Dentists who are practicing on their own business with a partner should consider drafting a buy-sell agreement. Since there is a partner to the practice, this agreement settles everything when one or both partners die, leave, retire, or become disabled. You can ask dental brokers Columbus Ohio for help in this matter. To have a clear understanding of this, here are things to ask the broker about.
First, better ask if this purchase is optional or if this will become required during a triggering event. For death and disability, you will most possibly want the purchase to be required during a triggering event. The exception for this purchase which will make it option would be when the partner leaves or retires from this business.
You have to ask clearly what the definition of permanent disability is. This should be a condition that is clearly spelled out in the agreement. In the case of this agreement, the best condition is when one is already disabled for 12 months and there is no clear expectations for one's return anytime soon. This is then presumed as permanently disabled.
Ask regarding the method on how to establish the price for the buy and sell transaction. It is required to have a buy-out price and the buy-out price might just be the most difficult item in the agreement to decide on. Consider if the buy-out price is to be determined via appraisal or if you will follow a predetermined formula for it.
The partners might have some disputes in their practice, especially with regards to some major decisions. To prevent things from possibly escalating further, it is highly recommended to cite in the agreement to have a binding arbitration for it. This will become the mechanism for resolving the disputes cheaply than going to a court of law.
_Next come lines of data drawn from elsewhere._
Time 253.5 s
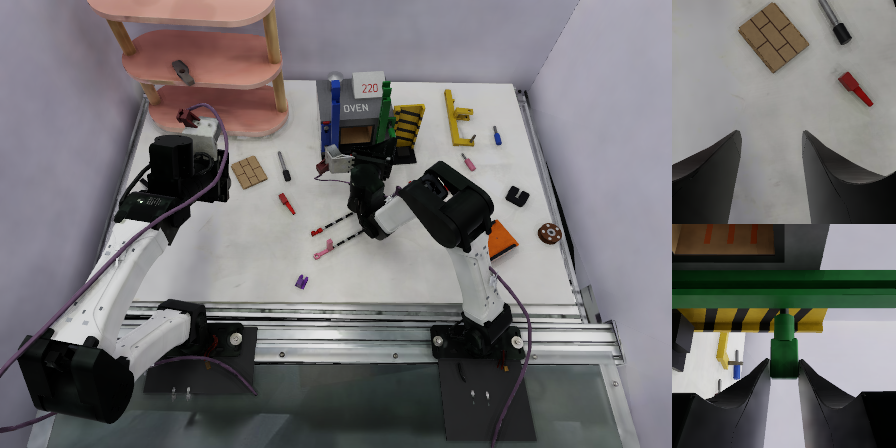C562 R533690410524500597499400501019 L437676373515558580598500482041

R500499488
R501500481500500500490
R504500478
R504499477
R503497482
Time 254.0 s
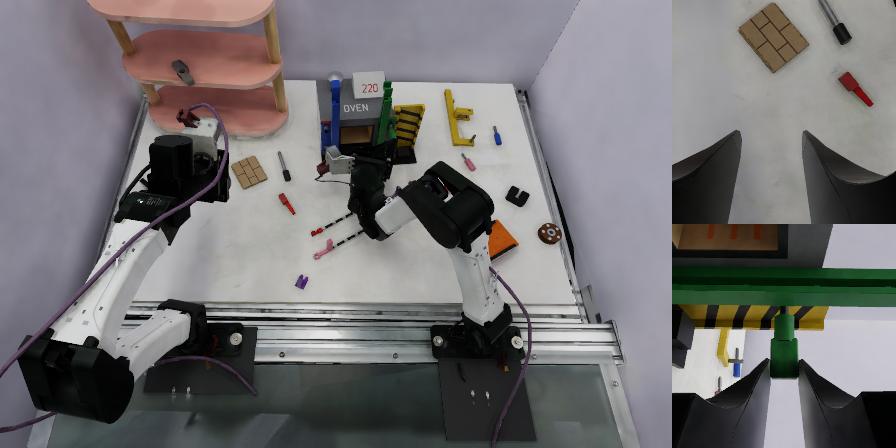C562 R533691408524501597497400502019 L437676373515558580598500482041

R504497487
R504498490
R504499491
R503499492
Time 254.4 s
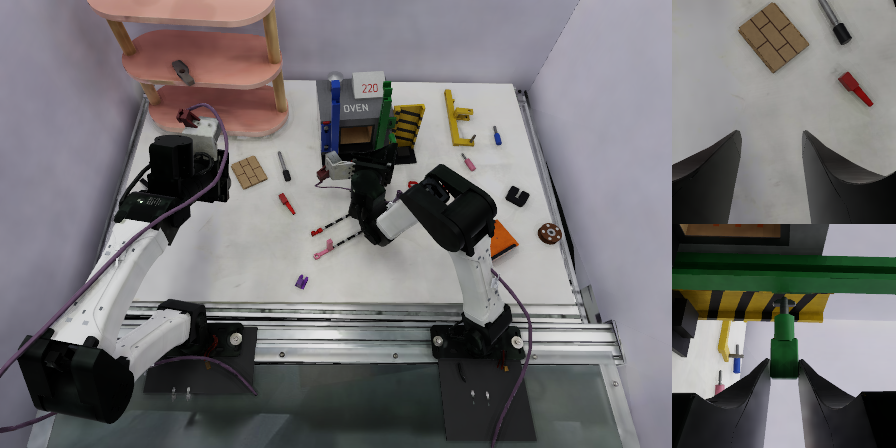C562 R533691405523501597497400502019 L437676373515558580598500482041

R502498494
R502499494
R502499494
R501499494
You have to ask if either of the partners can sell a partial interest of their shares. Truthfully speaking, you might want to restrict this. Make a stipulation to whom the partner may sell part interest or all of the shares in this practice. This way, you still have a choice of who will become your business partner in this practice.
Every business will have accounts receivables, debts, equipment, and vehicles. In the agreement, it should stipulate clearly how the practice's debts and accounts receivables are to be handled upon buy-out. For the equipment and vehicles, it should be clearly cited how they are to be distributed between the partners involved in the said practice.
You have to ask more on the payout terms. You must have a definite understanding on what the payout terms are so that the transaction becomes easier for both the parties involved. It can be in installment payments or you can have an outside lender fund the buy-out. You can also use a collateral to guarantee the buy-out.
Ask if it is okay to have a restrictive covenant provision. There are terms in the restrictive covenant provision, especially regarding future interactions with the practice. The partner selling shares should be asked to sign this reasonable restrictive covenant. Your plans will be affected greatly by this covenant so think carefully before signing the said agreement.
First, better ask if this purchase is optional or if this will become required during a triggering event. For death and disability, you will most possibly want the purchase to be required during a triggering event. The exception for this purchase which will make it option would be when the partner leaves or retires from this business.
You have to ask clearly what the definition of permanent disability is. This should be a condition that is clearly spelled out in the agreement. In the case of this agreement, the best condition is when one is already disabled for 12 months and there is no clear expectations for one's return anytime soon. This is then presumed as permanently disabled.
Ask regarding the method on how to establish the price for the buy and sell transaction. It is required to have a buy-out price and the buy-out price might just be the most difficult item in the agreement to decide on. Consider if the buy-out price is to be determined via appraisal or if you will follow a predetermined formula for it.
The partners might have some disputes in their practice, especially with regards to some major decisions. To prevent things from possibly escalating further, it is highly recommended to cite in the agreement to have a binding arbitration for it. This will become the mechanism for resolving the disputes cheaply than going to a court of law.
You have to ask if either of the partners can sell a partial interest of their shares. Truthfully speaking, you might want to restrict this. Make a stipulation to whom the partner may sell part interest or all of the shares in this practice. This way, you still have a choice of who will become your business partner in this practice.
Every business will have accounts receivables, debts, equipment, and vehicles. In the agreement, it should stipulate clearly how the practice's debts and accounts receivables are to be handled upon buy-out. For the equipment and vehicles, it should be clearly cited how they are to be distributed between the partners involved in the said practice.
You have to ask more on the payout terms. You must have a definite understanding on what the payout terms are so that the transaction becomes easier for both the parties involved. It can be in installment payments or you can have an outside lender fund the buy-out. You can also use a collateral to guarantee the buy-out.
Ask if it is okay to have a restrictive covenant provision. There are terms in the restrictive covenant provision, especially regarding future interactions with the practice. The partner selling shares should be asked to sign this reasonable restrictive covenant. Your plans will be affected greatly by this covenant so think carefully before signing the said agreement.